Wo bist du eigentlich gemeldet?
Ich hab meinen Namen auf den Briefkasten vom Nachbarn geklebt, das funktioniert.
Willst du sesshaft werden?
Ich lass mir das offen. Wenn man sagt, MC Rene ist sozusagen ein City-Playboy, der mal mit Berlin, mal mit Köln rumflirtet, dann muss ich sagen: Ich bin noch nicht bereit für eine Beziehung.

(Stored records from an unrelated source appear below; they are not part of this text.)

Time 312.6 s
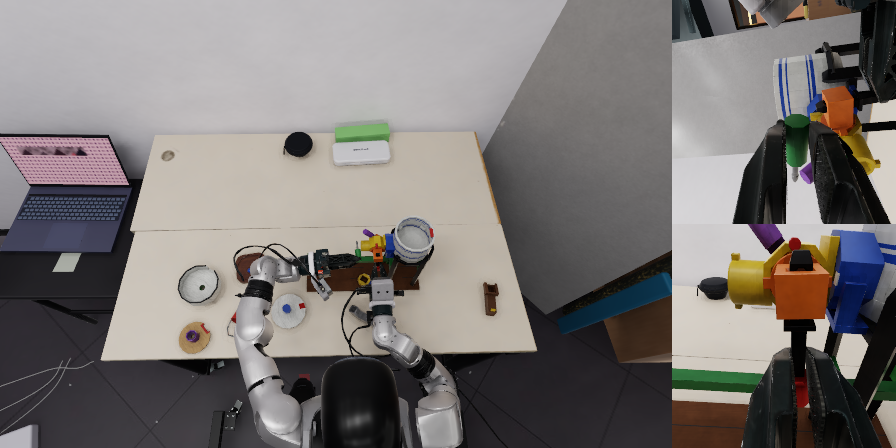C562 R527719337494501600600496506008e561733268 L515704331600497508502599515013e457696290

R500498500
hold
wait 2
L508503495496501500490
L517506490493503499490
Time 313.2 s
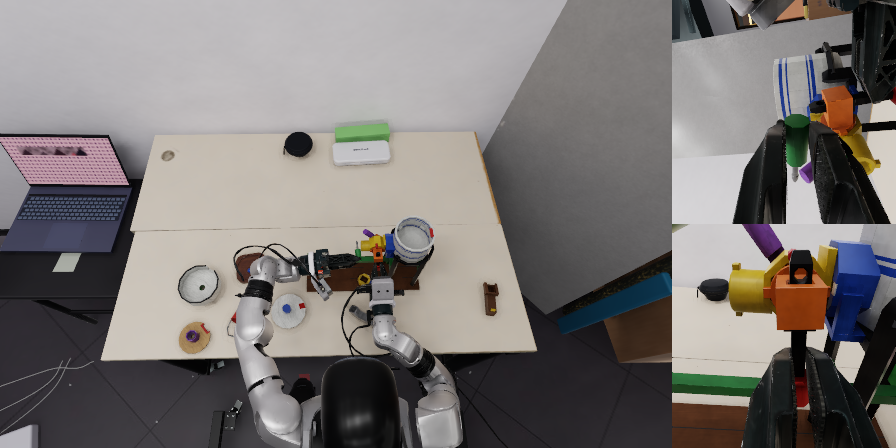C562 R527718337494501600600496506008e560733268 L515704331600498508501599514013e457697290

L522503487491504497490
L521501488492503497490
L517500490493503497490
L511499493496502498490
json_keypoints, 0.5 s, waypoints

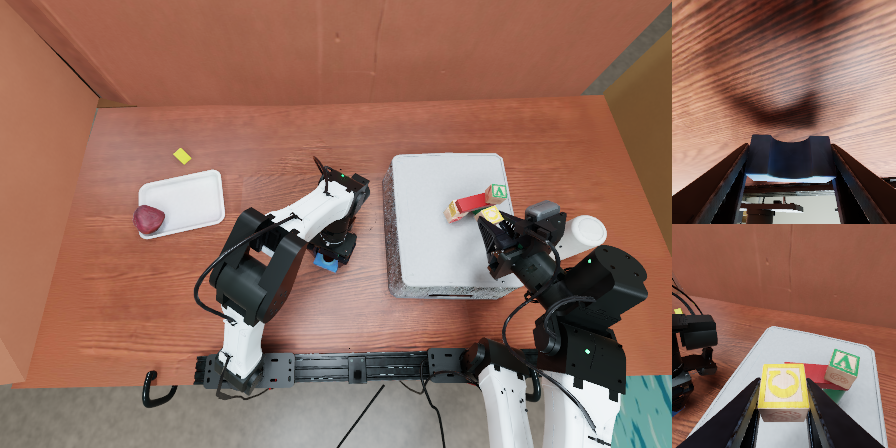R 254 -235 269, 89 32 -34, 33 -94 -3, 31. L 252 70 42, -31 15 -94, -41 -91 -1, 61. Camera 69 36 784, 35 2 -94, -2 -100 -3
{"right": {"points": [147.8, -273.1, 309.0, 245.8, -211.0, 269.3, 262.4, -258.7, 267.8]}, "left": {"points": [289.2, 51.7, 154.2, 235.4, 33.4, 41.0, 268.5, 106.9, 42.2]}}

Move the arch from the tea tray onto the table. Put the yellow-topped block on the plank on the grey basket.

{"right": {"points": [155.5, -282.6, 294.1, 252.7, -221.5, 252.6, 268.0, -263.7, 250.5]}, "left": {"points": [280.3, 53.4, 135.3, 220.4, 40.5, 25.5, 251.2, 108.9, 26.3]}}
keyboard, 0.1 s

Apropos: In welcher Stadt sind die Frauen denn am besten?
Köln ist schon super.
Und die Berliner Gören?
Berlin sowieso, da sind ja Mädels aus aller Welt.
München?
Viele schöne Frauen, aber da muss man bisschen mehr Kohle haben, wobei man damit den gutherzigeren Mädels jetzt Unrecht tut. Aber München ist schon eine Stadt, in der unglaublich viel Wert auf den Status gelegt wird.
Was ist dein Status?
Mein Status ist innerer Reichtum, dass ich frei bin und nicht in solchen Statusgedanken gefangen bin.
Worum geht’s dir im Kern?
(überlegt) Es geht darum, am Ende nichts zu bereuen, auch wenn man Fehler begangen hat. Wir haben nun mal nur ein Leben und müssen versuchen, das Beste draus zu machen und nicht auf Oberflächlichkeiten fixiert zu sein, so was höhlt die Menschen auf Dauer von innen aus.